Everand bundles e-books, audiobooks, and book clubs to take on Amazon

▼ Summary
– Everand launched a combined subscription plan integrating its 1.5 million-title audiobook and e-book library with the Fable social book club app, challenging Amazon’s digital reading dominance.
– The subscription syncs reading and listening activity across both apps and offers three pricing tiers: $11.99/month for one book, $16.99/month for three books, and $28.99/month for five books.
– The merger leverages Fable’s 100 million ratings and reviews and 200,000 online book clubs to create switching costs and deepen user engagement, mirroring Amazon’s strategy.
– Everand’s survey found over half of U.S. adult readers regularly consume both audiobooks and e-books, supporting the combined format approach amid competition from Spotify and other reading apps.
– The service also improved subscription terms by allowing unused credits to roll over for up to six months and expanded its tiers to worldwide markets.
Audiobook, e-book, or both? That choice is no longer necessary. The Scribd-owned reading subscription service Everand is eliminating the dilemma. On Tuesday, the company unveiled a combined subscription that merges its catalog of over 1.5 million audiobooks and e-books with the social book club app Fable, which Everand acquired in 2025. This new unified plan directly takes on Amazon’s dominance in digital reading.
The subscription is now available to the two apps’ combined 5 million readers. It grants access to the vast library of digital titles plus Fable’s nearly 200,000 online book clubs. As you read or listen in one app, your progress syncs automatically to the other. Everand says it holds licensing agreements with all five major U. S. publishing houses and other key distributors.
The entry-level plan costs $11.99 per month in the U. S. and includes one book. A $16.99 per month tier offers three books, while the $28.99 per month option gives you five. Because this subscription covers both e-books and audiobooks, it presents a competitive alternative to Audible Premium Plus ($14.95/month), which provides one credit for an audiobook plus access to a streaming catalog of originals and podcasts.
Everand hopes this bundled approach will help smaller players carve out space in Amazon’s reading empire, which spans Audible audiobooks, Kindle e-books, and the popular reading recommendation app Goodreads. The strategy is a textbook example of using an acquisition to create switching costs and deepen user engagement, a playbook Amazon has used for years. By combining the properties, Fable’s more than 100 million ratings and reviews now appear within Everand, while Everand readers can join communities tied to the books they are reading.

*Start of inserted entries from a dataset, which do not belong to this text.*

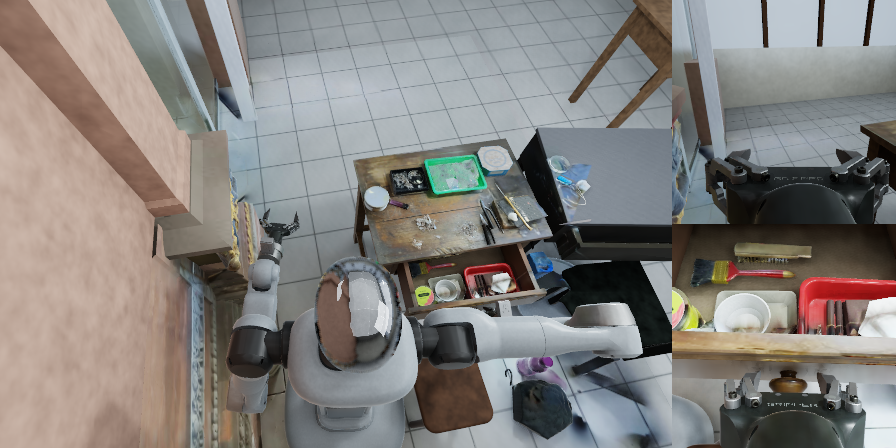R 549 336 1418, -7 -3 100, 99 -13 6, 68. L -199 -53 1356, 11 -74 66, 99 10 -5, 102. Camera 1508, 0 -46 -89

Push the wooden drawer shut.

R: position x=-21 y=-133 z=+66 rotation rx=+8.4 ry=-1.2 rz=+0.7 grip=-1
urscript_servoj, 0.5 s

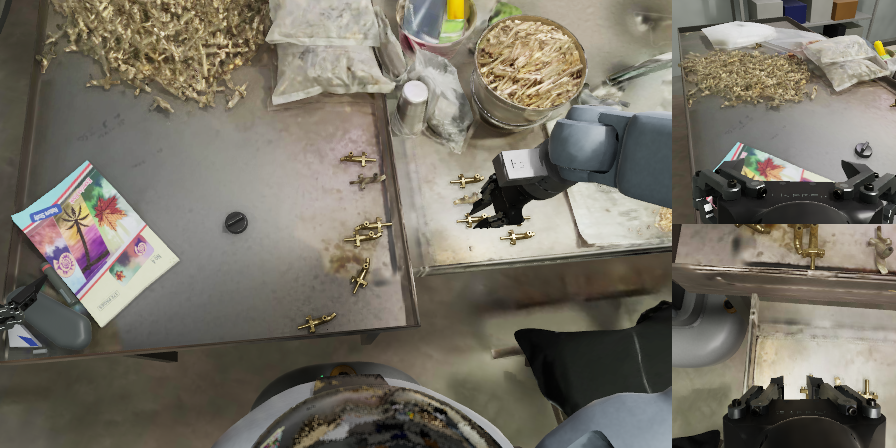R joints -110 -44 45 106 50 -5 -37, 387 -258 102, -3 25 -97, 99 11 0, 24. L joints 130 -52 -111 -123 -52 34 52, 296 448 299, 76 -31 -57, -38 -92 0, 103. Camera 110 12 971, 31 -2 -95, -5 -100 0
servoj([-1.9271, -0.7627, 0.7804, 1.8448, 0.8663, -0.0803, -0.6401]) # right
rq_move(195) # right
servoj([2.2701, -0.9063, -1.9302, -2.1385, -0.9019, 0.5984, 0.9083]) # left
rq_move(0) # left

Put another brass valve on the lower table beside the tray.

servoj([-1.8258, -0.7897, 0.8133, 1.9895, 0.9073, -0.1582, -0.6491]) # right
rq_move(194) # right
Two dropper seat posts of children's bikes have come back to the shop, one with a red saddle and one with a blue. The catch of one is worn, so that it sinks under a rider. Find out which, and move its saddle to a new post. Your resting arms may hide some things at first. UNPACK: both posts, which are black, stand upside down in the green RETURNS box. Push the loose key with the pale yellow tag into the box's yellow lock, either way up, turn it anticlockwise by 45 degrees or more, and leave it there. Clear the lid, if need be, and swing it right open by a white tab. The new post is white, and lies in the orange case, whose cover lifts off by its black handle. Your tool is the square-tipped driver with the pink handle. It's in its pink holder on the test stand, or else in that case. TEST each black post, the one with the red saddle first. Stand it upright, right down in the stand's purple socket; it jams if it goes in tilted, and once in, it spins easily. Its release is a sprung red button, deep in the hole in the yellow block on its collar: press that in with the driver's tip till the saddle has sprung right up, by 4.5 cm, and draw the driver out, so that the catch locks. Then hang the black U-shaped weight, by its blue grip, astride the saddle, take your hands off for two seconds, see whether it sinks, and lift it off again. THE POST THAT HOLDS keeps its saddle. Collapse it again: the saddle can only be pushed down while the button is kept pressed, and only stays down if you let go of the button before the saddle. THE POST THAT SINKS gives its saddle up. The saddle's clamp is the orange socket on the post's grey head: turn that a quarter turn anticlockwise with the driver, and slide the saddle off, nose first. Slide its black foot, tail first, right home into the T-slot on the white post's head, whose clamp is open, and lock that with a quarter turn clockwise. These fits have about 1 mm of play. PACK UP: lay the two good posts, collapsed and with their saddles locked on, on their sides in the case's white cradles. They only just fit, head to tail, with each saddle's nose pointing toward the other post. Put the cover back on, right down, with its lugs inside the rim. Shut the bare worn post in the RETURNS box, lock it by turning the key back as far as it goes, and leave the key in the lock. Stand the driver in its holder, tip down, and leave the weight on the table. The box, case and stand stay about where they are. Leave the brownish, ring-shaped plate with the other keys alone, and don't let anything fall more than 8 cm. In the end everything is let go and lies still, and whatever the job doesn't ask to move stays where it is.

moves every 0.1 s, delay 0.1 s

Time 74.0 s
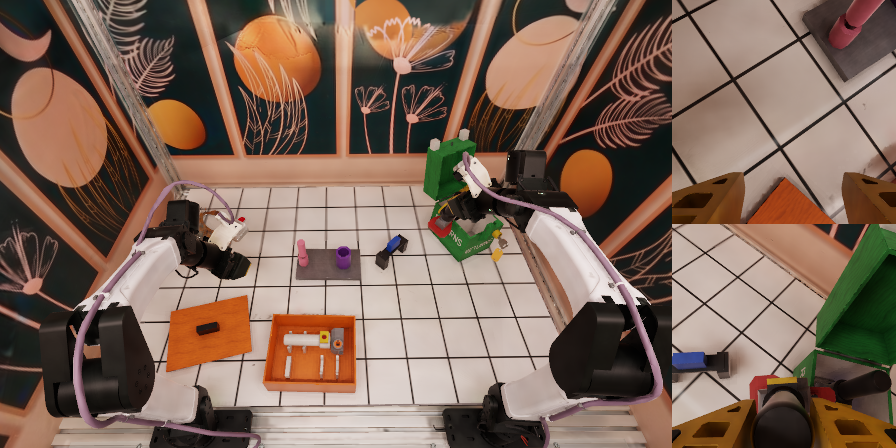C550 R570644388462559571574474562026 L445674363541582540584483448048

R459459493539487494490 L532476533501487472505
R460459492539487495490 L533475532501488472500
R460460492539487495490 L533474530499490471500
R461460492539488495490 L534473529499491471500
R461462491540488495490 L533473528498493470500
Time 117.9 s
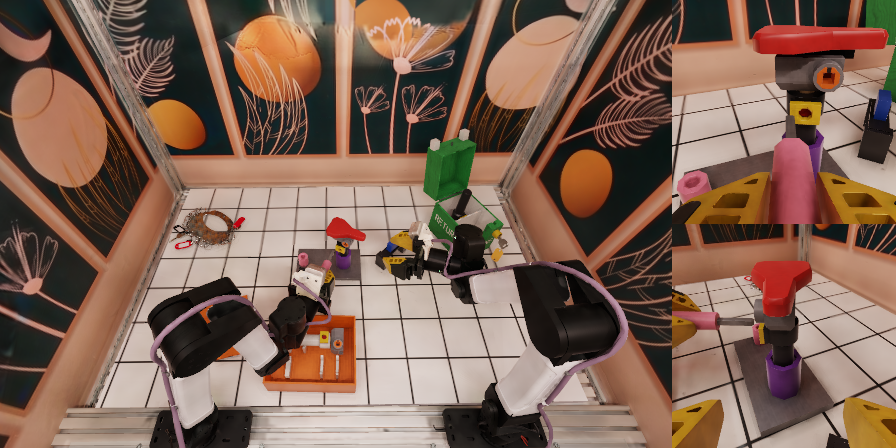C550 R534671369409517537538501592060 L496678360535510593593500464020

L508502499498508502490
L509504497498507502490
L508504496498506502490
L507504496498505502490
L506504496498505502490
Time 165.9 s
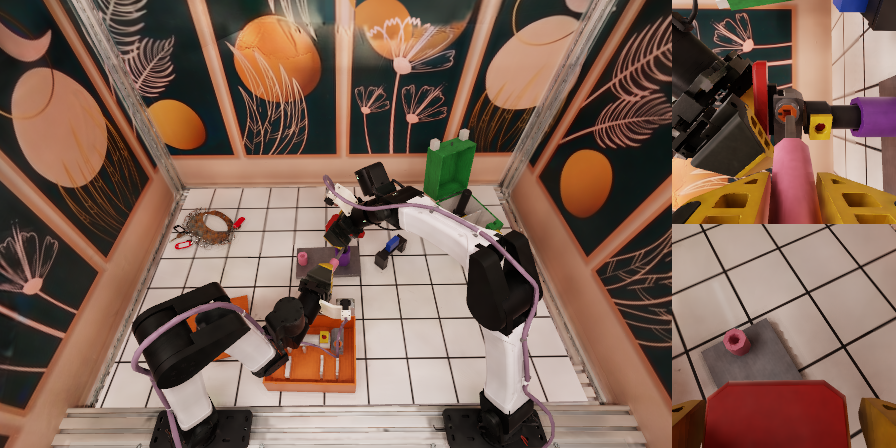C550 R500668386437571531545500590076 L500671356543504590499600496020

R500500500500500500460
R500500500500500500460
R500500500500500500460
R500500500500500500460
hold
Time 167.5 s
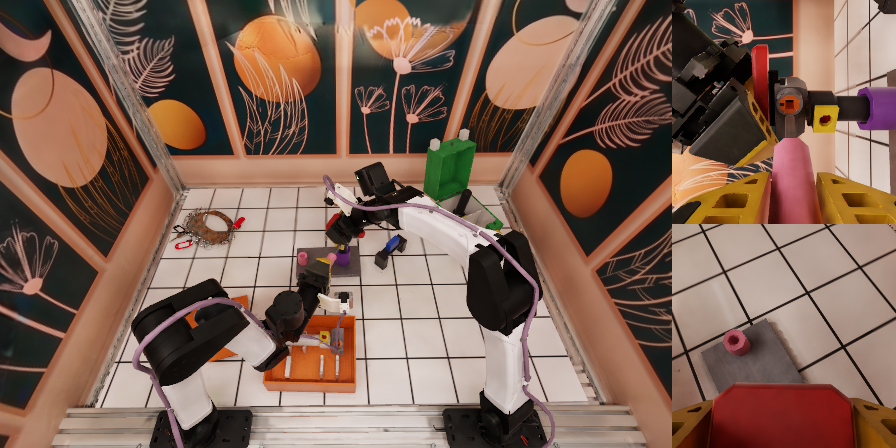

The company notes that last year, 820,000 Fable readers joined a new club in the app. The new subscription plans include Fable Plus, which offers advanced reading stats, custom reading goals, bonus badges, and an ad-free experience. Normally, Fable Plus costs $5.99/month or $49.99/year.
Everand is not the only competitor circling Amazon’s turf. Spotify has entered the market with its own audiobooks offering and even physical books, using a “page match” feature to sync a reader’s place between a physical book and its audio version.
Everand believes the combined experience will attract readers who want a single subscription covering both formats. The company cites its own survey of over 1,600 U. S.-based adult readers conducted in 2025, which found that more than half regularly consume both audiobooks and e-books.
Timing is also critical. Thanks to BookTok’s influence and a broader resurgence of offline or “analog” activities, especially among Gen Z, readers now want not just content but communities where they can discuss their latest reads, rate and review titles, and share favorite quotes. Fable’s app caters to this trend with a book tracker, reading goals, daily streak trackers, lists, book clubs, and discussion rooms.
The app faces stiff competition. Numerous reading companion apps exist, including Hardcover, StoryGraph, Margins, PageBound, Bookshelf, Bookly, TBR, Reading Journey, Bookwise, and many others. The crowded field has already claimed one casualty; Tome announced a shutdown earlier this month, citing overwhelming competition.
In addition to the combined U. S. subscription, Everand is expanding its Standard, Plus, and Deluxe tiers to worldwide markets. The company has also changed how “unlocks” work, allowing unused credits to roll over for up to six months instead of expiring at the end of a subscriber’s billing period.